The Unfinished Novel

The unfinished novel explores how people used and were used by each other, for self-aggrandizement and financial gain, at a time in the nation when economic prosperity and cultural access were expanding for some but not for others.

Sanditon isn’t just unfinished Austen; it’s the last unfinished Austen. In Sanditon, we’re given an intriguing glimpse into where Austen might have headed next as a fiction writer, had she recovered or survived long enough to complete just one more work.

Sanditon explores health and illness, alongside a complicated cast of characters. The unfinished Sanditon reveals an author at the height of her powers, who, though ill herself, satirizes sickness and exposes injustice.

Common Questions about the Various Themes in Austen’s Unfinished ‘Sanditon’

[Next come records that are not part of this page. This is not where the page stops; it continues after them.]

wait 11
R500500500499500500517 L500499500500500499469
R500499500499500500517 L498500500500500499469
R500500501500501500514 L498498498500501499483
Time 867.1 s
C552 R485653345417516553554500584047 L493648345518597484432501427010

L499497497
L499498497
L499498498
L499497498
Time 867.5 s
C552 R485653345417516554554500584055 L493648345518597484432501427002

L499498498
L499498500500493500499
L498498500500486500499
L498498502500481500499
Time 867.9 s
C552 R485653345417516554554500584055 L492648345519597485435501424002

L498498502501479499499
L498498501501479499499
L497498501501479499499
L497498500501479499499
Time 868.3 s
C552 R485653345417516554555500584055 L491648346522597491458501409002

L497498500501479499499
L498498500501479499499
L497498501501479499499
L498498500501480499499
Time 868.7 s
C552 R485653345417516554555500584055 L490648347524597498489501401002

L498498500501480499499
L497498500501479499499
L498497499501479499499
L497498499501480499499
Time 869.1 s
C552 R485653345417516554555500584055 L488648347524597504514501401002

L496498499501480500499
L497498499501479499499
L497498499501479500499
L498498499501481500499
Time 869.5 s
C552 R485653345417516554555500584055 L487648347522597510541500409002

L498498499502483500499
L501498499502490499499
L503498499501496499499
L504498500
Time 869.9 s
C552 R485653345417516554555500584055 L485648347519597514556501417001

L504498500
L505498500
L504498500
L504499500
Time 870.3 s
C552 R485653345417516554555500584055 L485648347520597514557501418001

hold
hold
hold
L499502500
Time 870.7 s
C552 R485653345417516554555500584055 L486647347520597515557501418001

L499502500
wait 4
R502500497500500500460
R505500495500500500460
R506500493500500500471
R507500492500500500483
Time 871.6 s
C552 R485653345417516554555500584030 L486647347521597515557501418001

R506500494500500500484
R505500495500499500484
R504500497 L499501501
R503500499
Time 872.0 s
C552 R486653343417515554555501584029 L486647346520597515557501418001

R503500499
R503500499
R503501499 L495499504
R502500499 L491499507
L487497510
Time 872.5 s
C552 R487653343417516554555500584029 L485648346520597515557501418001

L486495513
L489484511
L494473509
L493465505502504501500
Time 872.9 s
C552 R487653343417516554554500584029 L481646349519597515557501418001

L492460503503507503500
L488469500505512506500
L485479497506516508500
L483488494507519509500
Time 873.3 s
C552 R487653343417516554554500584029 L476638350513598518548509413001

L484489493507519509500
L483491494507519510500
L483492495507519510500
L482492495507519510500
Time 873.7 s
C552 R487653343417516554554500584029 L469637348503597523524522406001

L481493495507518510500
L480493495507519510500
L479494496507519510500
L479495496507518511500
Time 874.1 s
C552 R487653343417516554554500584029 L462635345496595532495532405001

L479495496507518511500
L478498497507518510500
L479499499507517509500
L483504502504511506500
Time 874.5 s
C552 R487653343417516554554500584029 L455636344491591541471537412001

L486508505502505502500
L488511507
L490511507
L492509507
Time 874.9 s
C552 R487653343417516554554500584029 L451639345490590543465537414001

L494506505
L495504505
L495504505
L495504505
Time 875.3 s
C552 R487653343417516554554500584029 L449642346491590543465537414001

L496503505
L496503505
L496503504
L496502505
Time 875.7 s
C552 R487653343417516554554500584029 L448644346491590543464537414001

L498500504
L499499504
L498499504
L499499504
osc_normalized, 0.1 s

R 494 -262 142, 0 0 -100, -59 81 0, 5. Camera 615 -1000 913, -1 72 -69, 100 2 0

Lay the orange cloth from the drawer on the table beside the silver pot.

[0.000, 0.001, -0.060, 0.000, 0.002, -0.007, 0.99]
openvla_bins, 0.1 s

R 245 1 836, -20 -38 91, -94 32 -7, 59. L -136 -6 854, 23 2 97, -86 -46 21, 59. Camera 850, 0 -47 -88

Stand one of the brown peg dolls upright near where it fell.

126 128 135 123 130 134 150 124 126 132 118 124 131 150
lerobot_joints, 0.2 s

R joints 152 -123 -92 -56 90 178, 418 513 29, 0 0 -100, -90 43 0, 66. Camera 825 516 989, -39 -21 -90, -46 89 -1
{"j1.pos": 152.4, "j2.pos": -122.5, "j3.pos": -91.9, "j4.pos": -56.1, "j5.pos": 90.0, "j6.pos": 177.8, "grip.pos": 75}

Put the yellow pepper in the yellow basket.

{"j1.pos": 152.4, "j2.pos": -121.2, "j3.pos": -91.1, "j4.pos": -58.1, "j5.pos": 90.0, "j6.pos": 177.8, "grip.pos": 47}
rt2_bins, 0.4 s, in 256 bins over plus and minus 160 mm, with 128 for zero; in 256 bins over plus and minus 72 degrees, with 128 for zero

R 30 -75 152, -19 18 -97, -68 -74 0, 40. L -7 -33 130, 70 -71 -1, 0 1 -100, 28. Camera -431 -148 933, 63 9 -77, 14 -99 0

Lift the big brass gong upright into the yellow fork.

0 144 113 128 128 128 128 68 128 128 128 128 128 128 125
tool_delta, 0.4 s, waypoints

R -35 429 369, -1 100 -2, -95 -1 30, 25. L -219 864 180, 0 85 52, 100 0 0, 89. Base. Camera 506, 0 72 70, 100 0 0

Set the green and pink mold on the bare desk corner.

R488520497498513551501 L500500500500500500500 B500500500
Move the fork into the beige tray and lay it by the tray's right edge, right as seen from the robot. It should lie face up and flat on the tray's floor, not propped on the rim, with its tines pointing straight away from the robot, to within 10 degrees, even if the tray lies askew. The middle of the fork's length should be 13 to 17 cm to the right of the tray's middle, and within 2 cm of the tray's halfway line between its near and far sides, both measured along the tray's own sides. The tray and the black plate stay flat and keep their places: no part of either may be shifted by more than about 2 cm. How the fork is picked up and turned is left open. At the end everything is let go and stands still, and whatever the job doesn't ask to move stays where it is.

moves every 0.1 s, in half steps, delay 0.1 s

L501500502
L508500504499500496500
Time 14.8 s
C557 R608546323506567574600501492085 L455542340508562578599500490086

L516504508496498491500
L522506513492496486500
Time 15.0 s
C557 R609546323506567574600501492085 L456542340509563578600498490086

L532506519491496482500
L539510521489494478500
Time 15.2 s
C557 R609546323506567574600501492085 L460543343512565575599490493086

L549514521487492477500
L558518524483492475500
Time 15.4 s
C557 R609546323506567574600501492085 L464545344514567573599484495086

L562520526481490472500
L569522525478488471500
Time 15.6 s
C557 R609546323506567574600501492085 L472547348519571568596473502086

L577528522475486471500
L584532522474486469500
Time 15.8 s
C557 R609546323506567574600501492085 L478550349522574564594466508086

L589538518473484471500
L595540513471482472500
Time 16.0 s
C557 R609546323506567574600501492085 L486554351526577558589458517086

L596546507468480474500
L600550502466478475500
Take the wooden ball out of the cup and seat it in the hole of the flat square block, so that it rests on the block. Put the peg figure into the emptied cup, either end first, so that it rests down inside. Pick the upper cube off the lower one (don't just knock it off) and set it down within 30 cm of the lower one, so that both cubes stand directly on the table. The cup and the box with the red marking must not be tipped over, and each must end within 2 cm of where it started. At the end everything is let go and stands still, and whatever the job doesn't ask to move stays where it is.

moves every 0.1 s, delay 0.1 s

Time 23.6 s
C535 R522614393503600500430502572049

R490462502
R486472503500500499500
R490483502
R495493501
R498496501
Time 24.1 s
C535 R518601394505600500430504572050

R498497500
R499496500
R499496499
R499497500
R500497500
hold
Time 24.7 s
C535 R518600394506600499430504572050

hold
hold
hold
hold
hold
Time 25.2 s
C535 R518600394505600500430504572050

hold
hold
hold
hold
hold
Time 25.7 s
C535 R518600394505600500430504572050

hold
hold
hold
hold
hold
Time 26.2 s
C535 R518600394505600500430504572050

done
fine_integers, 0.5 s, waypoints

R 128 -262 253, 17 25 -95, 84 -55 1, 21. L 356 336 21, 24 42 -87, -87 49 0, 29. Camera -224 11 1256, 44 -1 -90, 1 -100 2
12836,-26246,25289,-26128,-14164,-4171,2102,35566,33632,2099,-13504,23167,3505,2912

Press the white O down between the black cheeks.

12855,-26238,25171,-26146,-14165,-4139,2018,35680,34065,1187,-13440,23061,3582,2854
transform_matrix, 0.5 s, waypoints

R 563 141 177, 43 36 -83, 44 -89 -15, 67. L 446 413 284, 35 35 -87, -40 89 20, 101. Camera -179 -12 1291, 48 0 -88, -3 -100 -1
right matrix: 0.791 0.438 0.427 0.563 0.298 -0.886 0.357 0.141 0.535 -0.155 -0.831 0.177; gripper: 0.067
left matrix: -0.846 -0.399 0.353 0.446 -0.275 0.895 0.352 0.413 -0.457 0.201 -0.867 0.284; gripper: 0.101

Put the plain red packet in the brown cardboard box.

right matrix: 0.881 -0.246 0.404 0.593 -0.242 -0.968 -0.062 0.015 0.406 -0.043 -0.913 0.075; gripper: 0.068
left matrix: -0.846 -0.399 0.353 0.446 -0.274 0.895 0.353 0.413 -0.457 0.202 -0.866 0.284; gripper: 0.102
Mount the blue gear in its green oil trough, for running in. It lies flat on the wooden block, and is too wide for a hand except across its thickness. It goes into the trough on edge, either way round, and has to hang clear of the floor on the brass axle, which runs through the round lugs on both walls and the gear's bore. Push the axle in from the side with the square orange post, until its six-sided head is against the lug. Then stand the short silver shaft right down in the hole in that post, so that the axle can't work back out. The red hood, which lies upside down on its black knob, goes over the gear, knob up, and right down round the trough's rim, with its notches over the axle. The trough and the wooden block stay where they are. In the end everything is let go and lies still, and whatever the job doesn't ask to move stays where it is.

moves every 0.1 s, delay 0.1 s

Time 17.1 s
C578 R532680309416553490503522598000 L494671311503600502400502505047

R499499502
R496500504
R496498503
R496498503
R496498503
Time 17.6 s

Q: What was a bathing machine?

A bathing machine was a small house or shed on wheels. It made it possible for a bather to change privately into a bathing costume. The bathing machine could be brought by servants, or hired help, directly into the water. After changing clothing, the bather would be assisted out of the shed by the servant and led down a built-in set of stairs, to enter directly into the water.

Q: Who were the bathing machines meant for?

Both men and women could use a bathing machine. However, given the strictures for modesty put upon women, they were especially important for wealthy females, like Miss Lambe.

Q: What aspects of society does Sanditon explore?

Sanditon explores how people used and were used by each other, for self-aggrandizement and financial gain, at a time in the nation when economic prosperity and cultural access were expanding for some but not for others.